Primeiro, procurou ajuda especializada: durante toda a infância,
Pollyanna foi acompanhada por psicólogos e neurologistas e tomou
medicamentos para combater crises convulsivas. Além disso, sempre
estudou em escolas de ensino especial e participou das atividades
oferecidas pelo colégio.
"A deficiência existe, claro, mas ela é só um detalhe quando se tem
amor. E sem amor não tem nada que dê certo, mesmo se a pessoa não tiver
deficiência", afirma. "Ela é meu maior orgulho. Já ajudei outras
sobrinhas, minha casa fica aberta para quem precisar de abrigo, mas ela é
diferente. Tenho certeza de que Deus a fez para mim. Eu a amo mais do
que tudo."
Foi graças ao esforço da tia que Pollyanna pôde, aos 17 anos, passar 21
dias participando de um campeonato de handebol nos Estados Unidos. A
jovem ganhou a vaga de goleira em um sorteio da escola, mas dependia de
conseguir a documentação a tempo e da assinatura da mãe biológica para
viajar. Coube a Marlene convencer a irmã.

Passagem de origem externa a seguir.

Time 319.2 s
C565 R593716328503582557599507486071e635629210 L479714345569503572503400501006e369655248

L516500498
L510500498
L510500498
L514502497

"Pedi R$ 600 adiantado para a minha patroa, para poder tirar
passaporte, fazer as fotos e dar algum dinheirinho para ela, né. E
discuti com a minha irmã. Falei que ela não precisava se meter, que já
que nunca quis me dar a guarda, ao menos deixasse a menina viver. Ela
dizia que a filha não merecia. Insisti. Falei que eu cuidava de tudo.
Com muito custo ela assinou. Aí o juiz assinou também, representando o
pai", conta.
Por causa da proximidade entre tia e sobrinha, Marlene afirma que a
irmã começou a sentir ciúme e já quis pegar a filha de volta. A
ex-doméstica lembra que precisou ensinar Pollyanna a gostar da mãe, além
de sempre estar reforçando o carinho entre elas. "Minha irmã batia nela
porque ela me chamava de mãe."
Reconhecimento
Hoje, aos 30 anos, casada e com três filhas, Pollyanna ajuda a sustentar a tia, que está desempregada desde o ano passado. Trabalhando como faxineira de uma faculdade de Taguatinga, ela afirma que Marlene é o "alicerce" da vida dela.

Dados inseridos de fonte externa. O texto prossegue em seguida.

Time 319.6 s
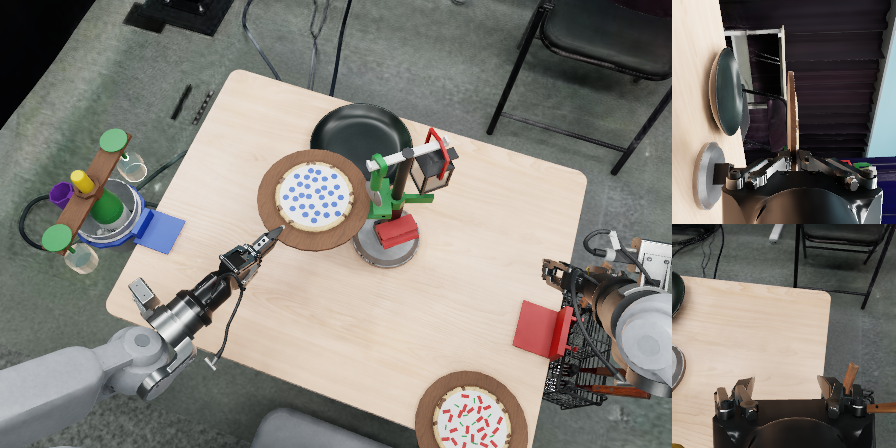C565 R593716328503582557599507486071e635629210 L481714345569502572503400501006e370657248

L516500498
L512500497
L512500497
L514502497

Hoje, aos 30 anos, casada e com três filhas, Pollyanna ajuda a sustentar a tia, que está desempregada desde o ano passado. Trabalhando como faxineira de uma faculdade de Taguatinga, ela afirma que Marlene é o "alicerce" da vida dela.
Marcileia Pollyanna e a tia Marlene, que a criou (Foto: Raquel Morais/G1)
"Ela é meu tudo, sempre foi. Gostaria de poder fazer mais por ela. Meu
grande sonho, se Deus quiser a gente dá um jeito até o fim do ano, é
tirá-la desse aluguel. Ela deixou a casa enorme que ela tinha para vir
morar perto de mim. Hoje, ainda cuida da minha menina mais velha durante
a semana. Ela é tudo", afirma.
Pollyanna diz não sentir raiva da mãe. Ela afirma que a visita com
frequência para conversar e que sempre oferece ajuda. Mas, segundo ela, o
sentimento de amor e gratidão são e sempre serão mesmo por Marlene.
"Não é e nunca vai ser igual. Quando eu era criança, minha tia
conseguiu uma cirurgia para corrigir minha miopia – enxergo menos de
10%, mas teve que viajar e deixou para a minha mãe me levar. Ela nem se
importou", diz. "Se minha tia estivesse aqui, não importaria a situação,
seria prioridade. Eu sempre fui a dela. Ela sempre me amou. E é por
isso que me orgulho muito de ser o maior orgulho dela."